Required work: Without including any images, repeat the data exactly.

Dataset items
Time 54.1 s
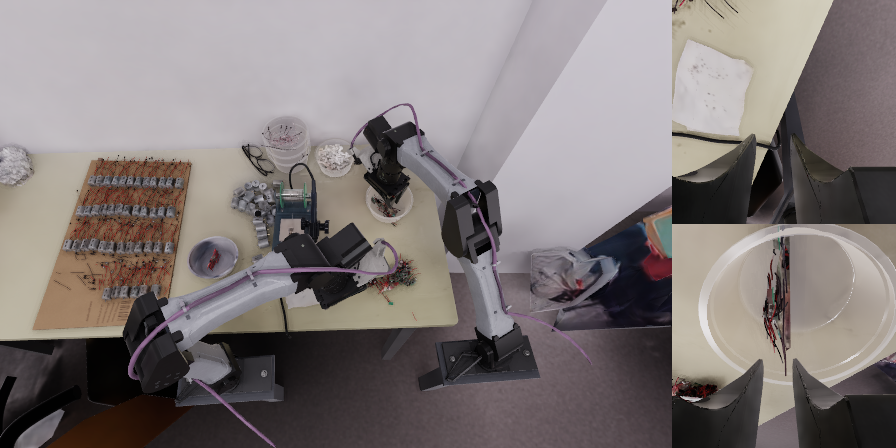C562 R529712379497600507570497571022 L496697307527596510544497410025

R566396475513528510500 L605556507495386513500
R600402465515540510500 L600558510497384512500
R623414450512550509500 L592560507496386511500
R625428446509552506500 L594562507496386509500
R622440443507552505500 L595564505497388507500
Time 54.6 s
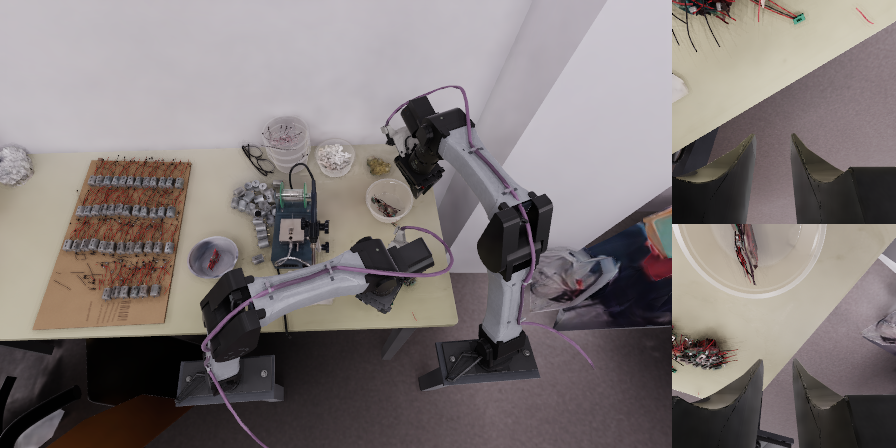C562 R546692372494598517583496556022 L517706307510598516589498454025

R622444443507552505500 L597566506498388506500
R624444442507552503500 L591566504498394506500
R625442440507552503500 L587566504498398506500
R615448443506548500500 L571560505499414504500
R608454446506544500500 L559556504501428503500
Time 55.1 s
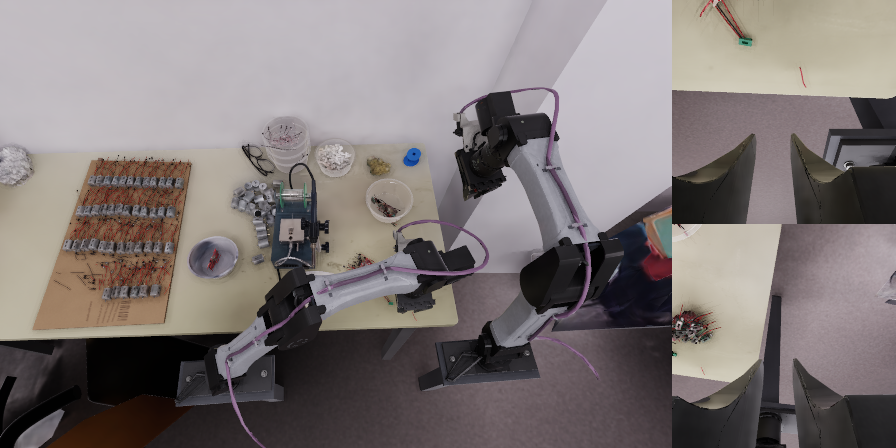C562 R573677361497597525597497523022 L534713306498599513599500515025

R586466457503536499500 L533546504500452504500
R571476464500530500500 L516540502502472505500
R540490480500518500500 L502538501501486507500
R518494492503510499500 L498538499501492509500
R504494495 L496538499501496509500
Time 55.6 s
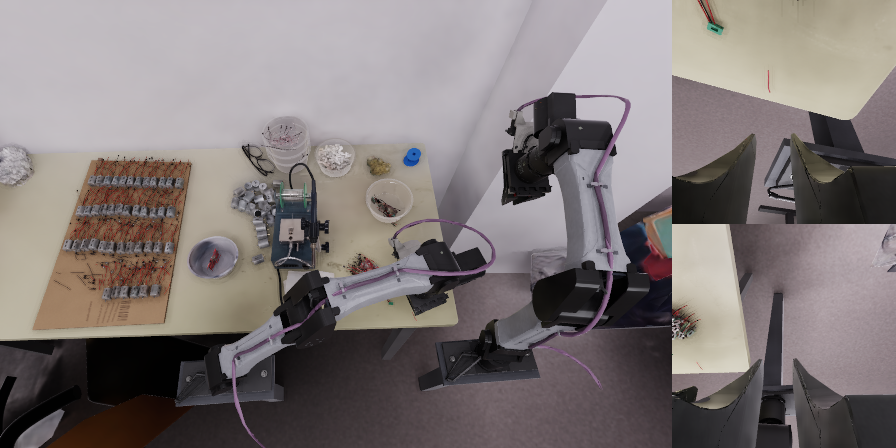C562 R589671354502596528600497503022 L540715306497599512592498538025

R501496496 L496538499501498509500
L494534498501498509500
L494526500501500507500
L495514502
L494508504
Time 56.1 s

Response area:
Time 54.1 s
C562 R529712379497600507570497571022 L496697307527596510544497410025

R566396475513528510500 L605556507495386513500
R600402465515540510500 L600558510497384512500
R623414450512550509500 L592560507496386511500
R625428446509552506500 L594562507496386509500
R622440443507552505500 L595564505497388507500
Time 54.6 s
C562 R546692372494598517583496556022 L517706307510598516589498454025

R622444443507552505500 L597566506498388506500
R624444442507552503500 L591566504498394506500
R625442440507552503500 L587566504498398506500
R615448443506548500500 L571560505499414504500
R608454446506544500500 L559556504501428503500
Time 55.1 s
C562 R573677361497597525597497523022 L534713306498599513599500515025

R586466457503536499500 L533546504500452504500
R571476464500530500500 L516540502502472505500
R540490480500518500500 L502538501501486507500
R518494492503510499500 L498538499501492509500
R504494495 L496538499501496509500
Time 55.6 s
C562 R589671354502596528600497503022 L540715306497599512592498538025

R501496496 L496538499501498509500
L494534498501498509500
L494526500501500507500
L495514502
L494508504
Time 56.1 s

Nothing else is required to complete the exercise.